One night she drove to her favorite spot, a twenty-four-hour mega-market located at a mall just past the airport. It was the newly opened flagship store of a regional chain. It had twenty-six aisles, an all-night pharmacy and café, a video store, and a lounge with sofas and reading lamps and a fireplace with imitation logs burning in it. She scooped up a handbasket just inside the automatic doors, skirted the lounge, and headed directly for aisle 1A. These could be long nights for her. She could browse for hours, reveling not just in the sheer quantity of products but in their ever-expanding variety: there were ice creams with chocolate-covered pretzels or fudge brownie chunks or real vanilla bean specks in them, and made with organic strawberries or kosher cream or nuts not grown in a rain forest; there were white, yellow, blue, and red corn tortilla chips, and brown-, black-, green-, and orange-colored pastas; there were breakfast cereals shaped like peanuts, like raspberries, like doughnuts and cinnamon rolls, like waffles, like tiny slices of French toast; there were fifteen kinds of pasta sauce, ten flavors of rice cakes, and a dozen different flavors of carbonated water; there were eight varieties of something as simple as mustard. She felt immersed in abundance, gliding along like a love-drunk paramour, idly tossing items into her handbasket: brown sugar from aisle 2A, a can of sliced peaches from 7B, a box of raisins from 9B. At the end of the evening she would return most of these selections to their shelves, retaining only one or two benign items as counterbalance to the cookies. She never bought just the cookies. Nobody, she felt, needed to know that much about her.

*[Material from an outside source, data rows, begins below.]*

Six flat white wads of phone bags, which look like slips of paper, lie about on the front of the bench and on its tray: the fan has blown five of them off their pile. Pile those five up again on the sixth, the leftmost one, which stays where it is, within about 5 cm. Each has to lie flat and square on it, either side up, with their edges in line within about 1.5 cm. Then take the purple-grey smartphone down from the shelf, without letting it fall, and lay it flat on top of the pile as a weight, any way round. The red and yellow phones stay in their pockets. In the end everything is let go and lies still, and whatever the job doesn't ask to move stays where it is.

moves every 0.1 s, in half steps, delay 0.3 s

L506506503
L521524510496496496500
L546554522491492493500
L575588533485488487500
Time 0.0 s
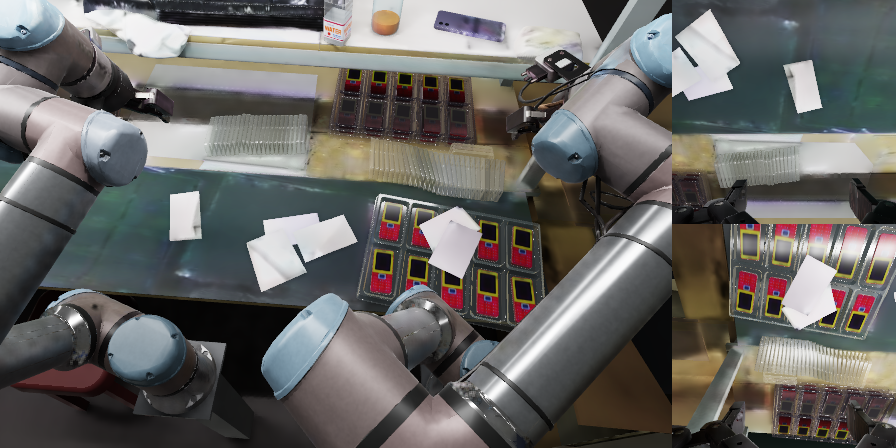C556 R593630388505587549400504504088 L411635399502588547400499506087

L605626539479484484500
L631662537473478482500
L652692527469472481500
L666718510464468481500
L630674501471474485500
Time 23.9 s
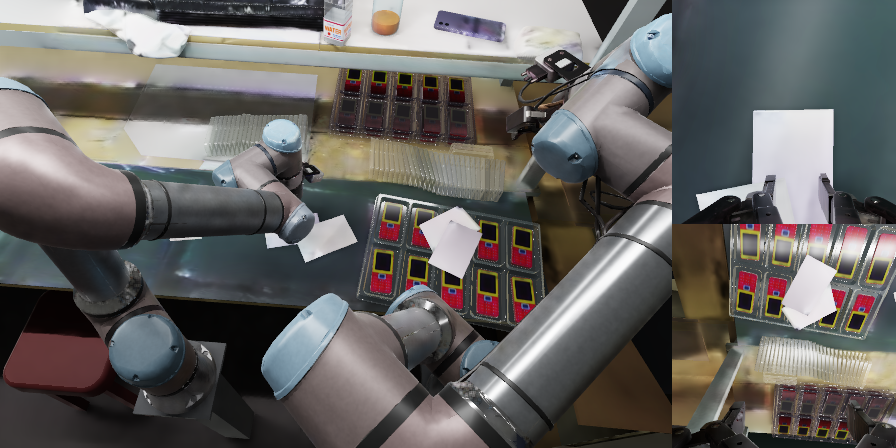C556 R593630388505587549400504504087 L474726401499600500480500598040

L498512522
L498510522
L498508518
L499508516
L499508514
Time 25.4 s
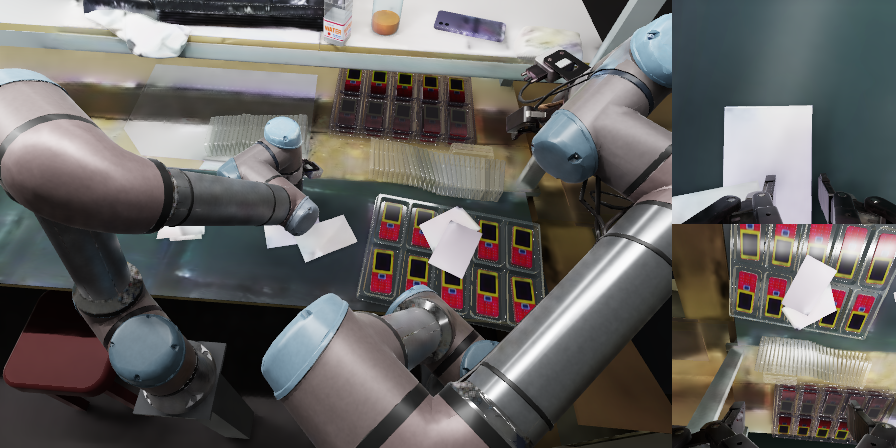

But tonight, something was wrong. Although it was well past midnight, the supermarket was crowded. She had to squeeze past double-parked carts and around clusters of chatty shoppers blocking her path. Other late-night browsers began to loiter annoyingly on the periphery of her own late-night browsing. They sidled up next to her, perusing the same shelves she was perusing, their hands reaching for the jam jar next to the jam jar she had her hand on. One fellow trailed her all the way down the cereal aisle — inadvertently, she was sure — but persistently enough to compel her to move on. And worse, there were employees everywhere. They were crawling all over the place in their clip-on bow ties and starched blue aprons with name tags on them, briskly restocking shelves, trucking out head-high pallets of more boxed goods and taking box cutters to them with the panache of sushi chefs. They kept asking her if she needed help finding anything, and she kept saying “No, thank you.” She felt so rushed and prodded, so frustrated at losing the rhythm of the evening, that she curtailed her usual route. She skipped aisles 12 through 21 and headed directly for 22B, the bull’s-eye of her desire’s meandering arrow — Cookies and Crackers. Once there, she never varied in her selection — it was always either the Nabisco Chunky Chips Ahoy or the Keebler Chocolate Lovers’ Chips Deluxe. Yet she liked to mull over this choice, to savor the pretense of having to decide between one cookie or the other from the panoply before her: Which of you comes home with me tonight?